Aw. Thank you for the perspective.

II.

I really struggle with the "rules" when comes to what I can and cannot do as a beautifully budding bumpmobile. I like to think I'm a rebel but, quite frankly, I'm worry-averse and will do nearly anything to avoid having to question my decisions later.

26 Weeks Pregnant in West Palm Beach
No regrets at 26 weeks

It wouldn't be so nerve-wracking if the body of research on gestational ingestion wasn't so nebulous, but conflicting and contrived advice abounds when it comes to what a expectant mom can consume. There are moments of doubt when I just want to call a fetal guru and demand, "JUST TELL ME IF I CAN HAVE A DAMNED TUNA SAMMIE."

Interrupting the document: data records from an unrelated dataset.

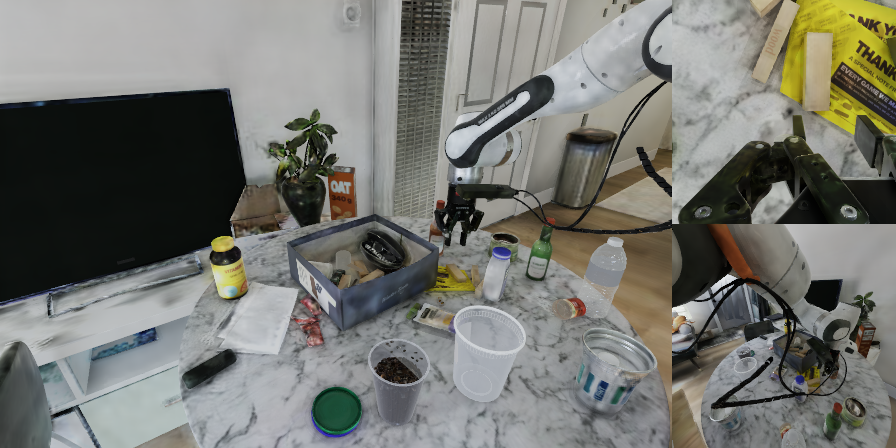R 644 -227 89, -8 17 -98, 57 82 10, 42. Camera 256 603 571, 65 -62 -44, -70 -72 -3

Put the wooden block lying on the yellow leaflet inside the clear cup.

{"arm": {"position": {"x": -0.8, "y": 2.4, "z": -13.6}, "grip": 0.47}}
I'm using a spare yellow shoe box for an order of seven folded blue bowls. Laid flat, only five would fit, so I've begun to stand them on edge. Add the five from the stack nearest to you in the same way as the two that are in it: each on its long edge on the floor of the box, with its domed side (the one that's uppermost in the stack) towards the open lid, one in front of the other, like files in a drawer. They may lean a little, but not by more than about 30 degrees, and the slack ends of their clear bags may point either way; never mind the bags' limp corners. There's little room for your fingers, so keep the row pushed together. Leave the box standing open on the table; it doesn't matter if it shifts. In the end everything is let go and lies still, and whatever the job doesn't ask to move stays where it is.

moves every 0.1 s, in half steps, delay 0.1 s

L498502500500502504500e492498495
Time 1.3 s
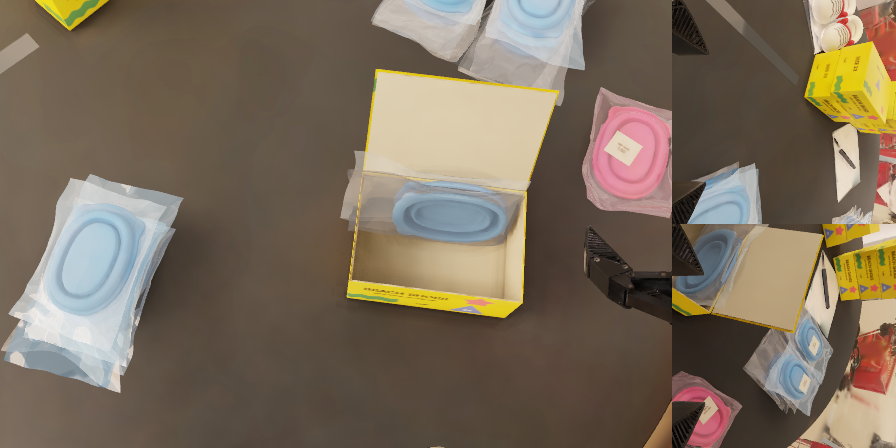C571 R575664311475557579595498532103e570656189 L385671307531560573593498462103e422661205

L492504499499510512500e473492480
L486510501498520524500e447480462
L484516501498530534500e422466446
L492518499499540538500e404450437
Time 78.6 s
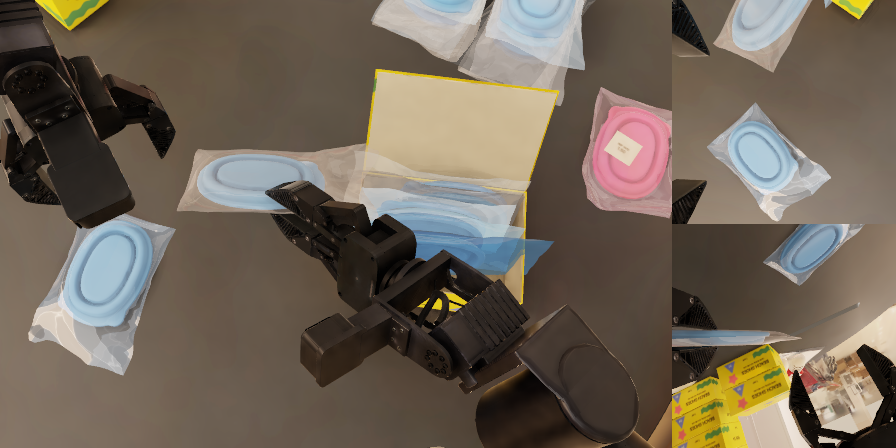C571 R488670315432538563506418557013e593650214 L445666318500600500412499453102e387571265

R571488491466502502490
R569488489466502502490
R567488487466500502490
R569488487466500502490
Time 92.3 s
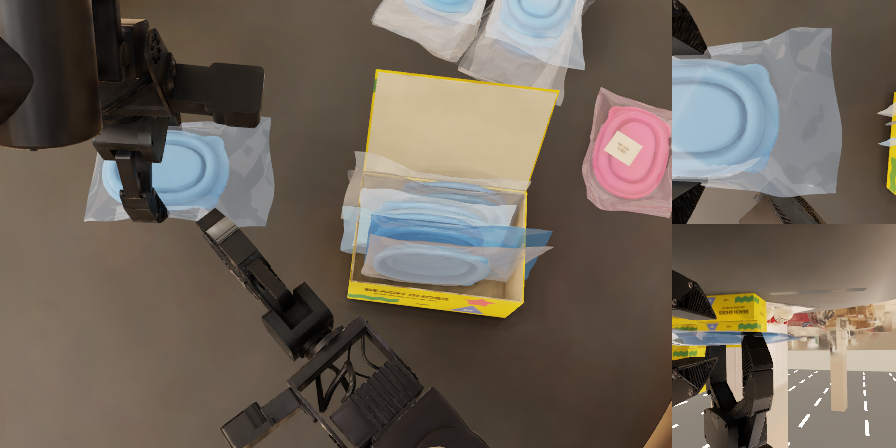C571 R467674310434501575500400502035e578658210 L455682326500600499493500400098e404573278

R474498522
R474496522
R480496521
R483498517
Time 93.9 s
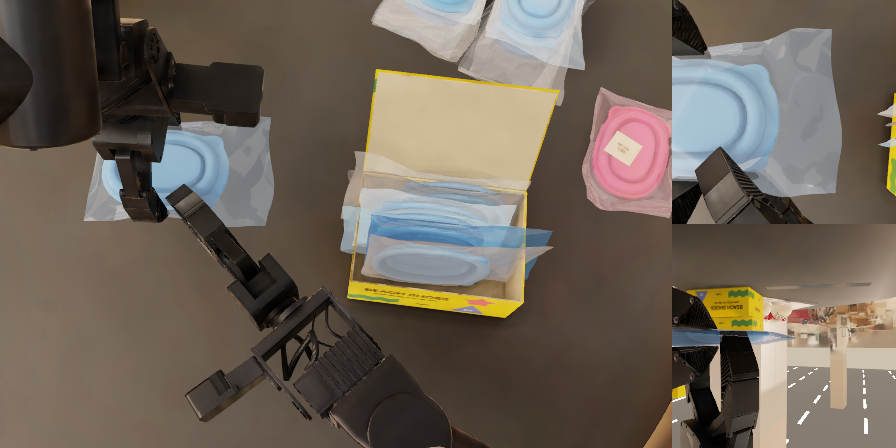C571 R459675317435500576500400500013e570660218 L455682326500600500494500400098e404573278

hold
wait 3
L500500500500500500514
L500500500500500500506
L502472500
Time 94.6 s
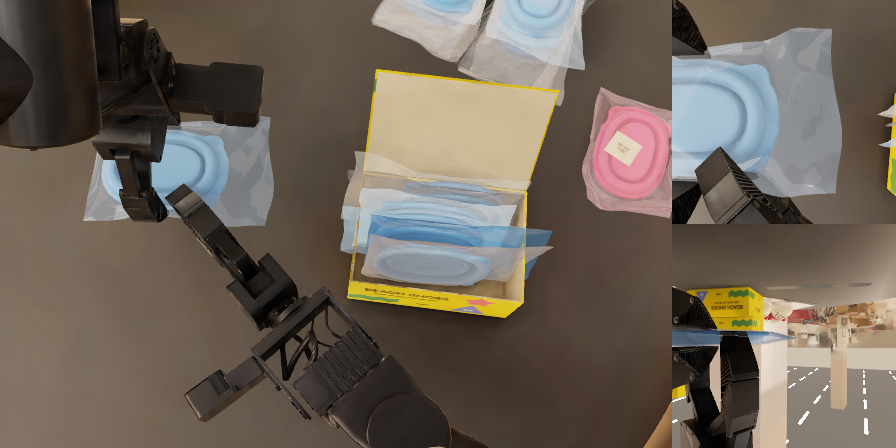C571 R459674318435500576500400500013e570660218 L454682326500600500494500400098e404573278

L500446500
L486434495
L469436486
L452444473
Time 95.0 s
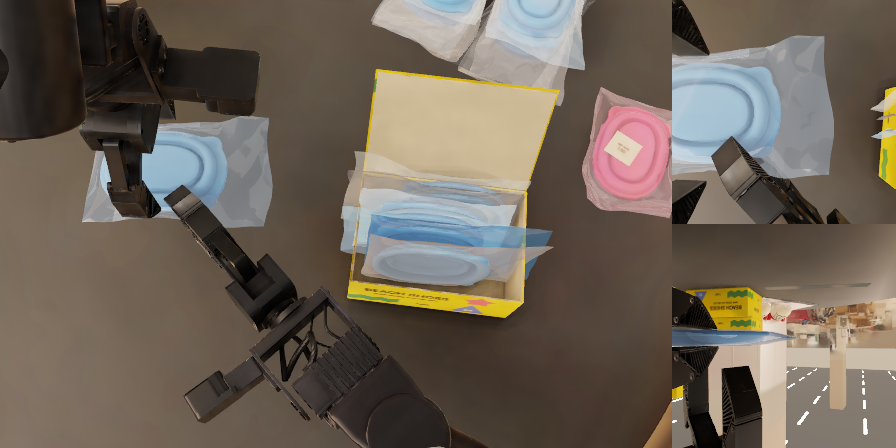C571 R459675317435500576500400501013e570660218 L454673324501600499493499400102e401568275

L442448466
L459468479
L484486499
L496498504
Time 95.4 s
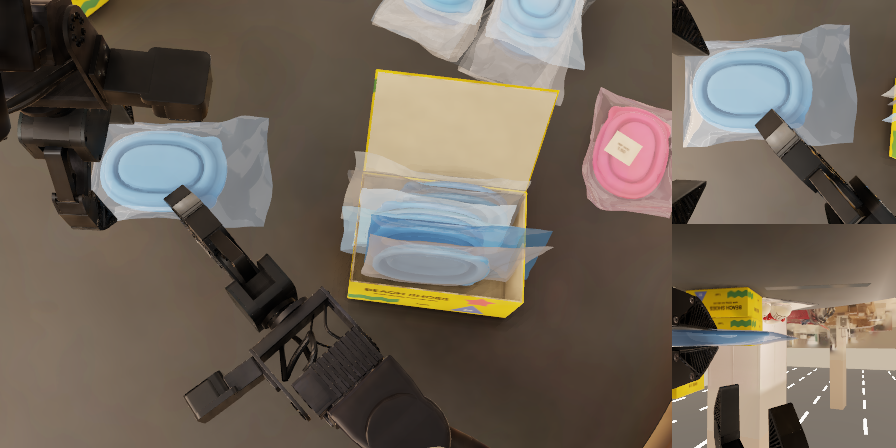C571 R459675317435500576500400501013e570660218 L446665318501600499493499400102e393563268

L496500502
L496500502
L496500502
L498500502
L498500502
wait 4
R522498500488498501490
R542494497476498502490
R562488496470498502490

I find myself tumbling into a google abyss on the most banal of topics. I'm strangely craving a latte... Is that off-limits? (I went with decaf.) Is nail polish poisoning my progeny? (Maybe? But I've always liked to have a reason to by nail polish, so non-formaldehyde varnish it is.) But seriously, what about the tuna?? (I'm eating it once a week. Damn the man.)

Even with my devoted vigilance to doing the right thing, I still screw up. At the farmers market Sunday, a radiant lady sold me a cup of the most beautiful ruby-colored iced hibiscus tea and only after I had slurped up half the glass did I pause for a googling.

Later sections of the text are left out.